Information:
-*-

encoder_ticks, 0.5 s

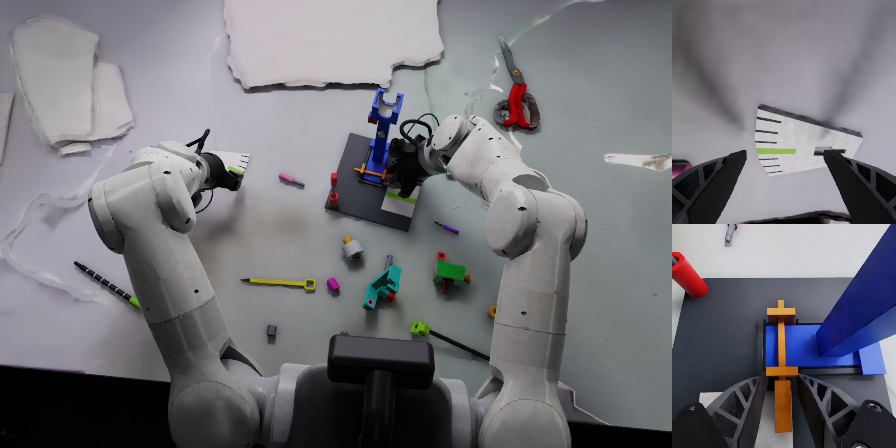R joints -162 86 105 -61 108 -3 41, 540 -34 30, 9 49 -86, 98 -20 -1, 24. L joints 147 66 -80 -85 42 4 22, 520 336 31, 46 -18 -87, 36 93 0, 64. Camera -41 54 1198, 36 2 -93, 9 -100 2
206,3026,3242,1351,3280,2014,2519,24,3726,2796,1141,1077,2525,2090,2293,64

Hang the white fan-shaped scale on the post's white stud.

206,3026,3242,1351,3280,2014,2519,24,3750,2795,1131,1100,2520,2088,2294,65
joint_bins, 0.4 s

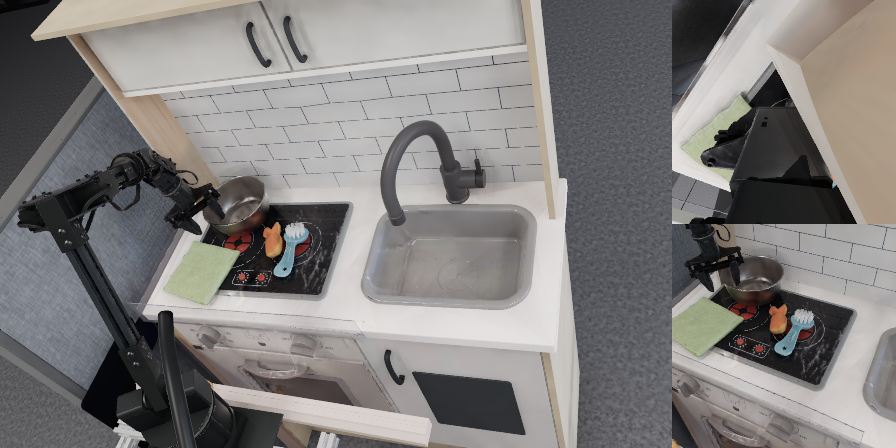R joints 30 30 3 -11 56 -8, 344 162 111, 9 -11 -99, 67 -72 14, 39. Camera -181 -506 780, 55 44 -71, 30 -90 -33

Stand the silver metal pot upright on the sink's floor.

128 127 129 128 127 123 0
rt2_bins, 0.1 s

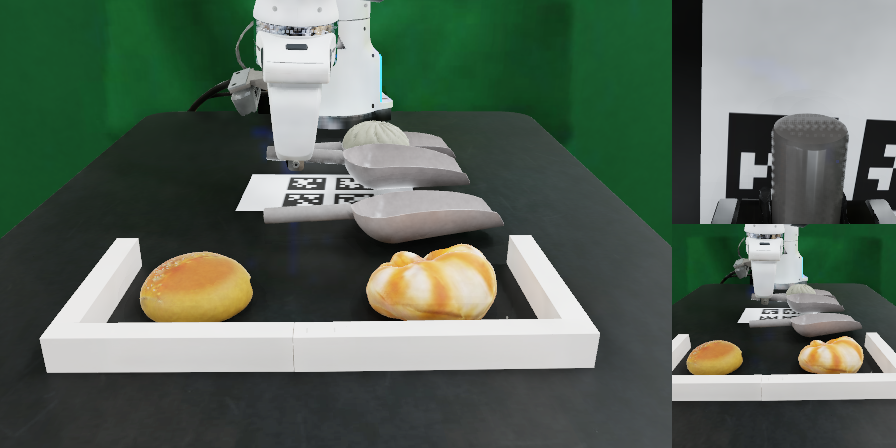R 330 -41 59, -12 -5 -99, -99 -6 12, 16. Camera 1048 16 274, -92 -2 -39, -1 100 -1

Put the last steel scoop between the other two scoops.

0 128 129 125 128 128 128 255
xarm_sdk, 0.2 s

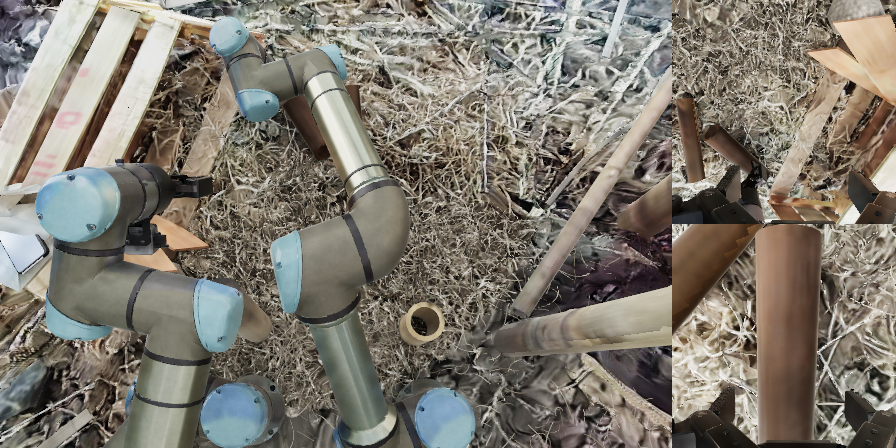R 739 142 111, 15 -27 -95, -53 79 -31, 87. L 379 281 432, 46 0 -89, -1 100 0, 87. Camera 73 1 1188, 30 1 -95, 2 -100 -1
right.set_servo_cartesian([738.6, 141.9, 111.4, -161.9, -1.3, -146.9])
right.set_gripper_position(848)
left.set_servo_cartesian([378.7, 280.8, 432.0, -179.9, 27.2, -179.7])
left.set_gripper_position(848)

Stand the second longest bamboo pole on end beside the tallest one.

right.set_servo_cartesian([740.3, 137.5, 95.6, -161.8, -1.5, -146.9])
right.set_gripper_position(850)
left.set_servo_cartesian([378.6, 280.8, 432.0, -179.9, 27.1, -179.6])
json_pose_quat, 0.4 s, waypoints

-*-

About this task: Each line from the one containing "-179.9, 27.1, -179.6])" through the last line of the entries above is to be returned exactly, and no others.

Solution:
left.set_servo_cartesian([378.6, 280.8, 432.0, -179.9, 27.1, -179.6])
json_pose_quat, 0.4 s, waypoints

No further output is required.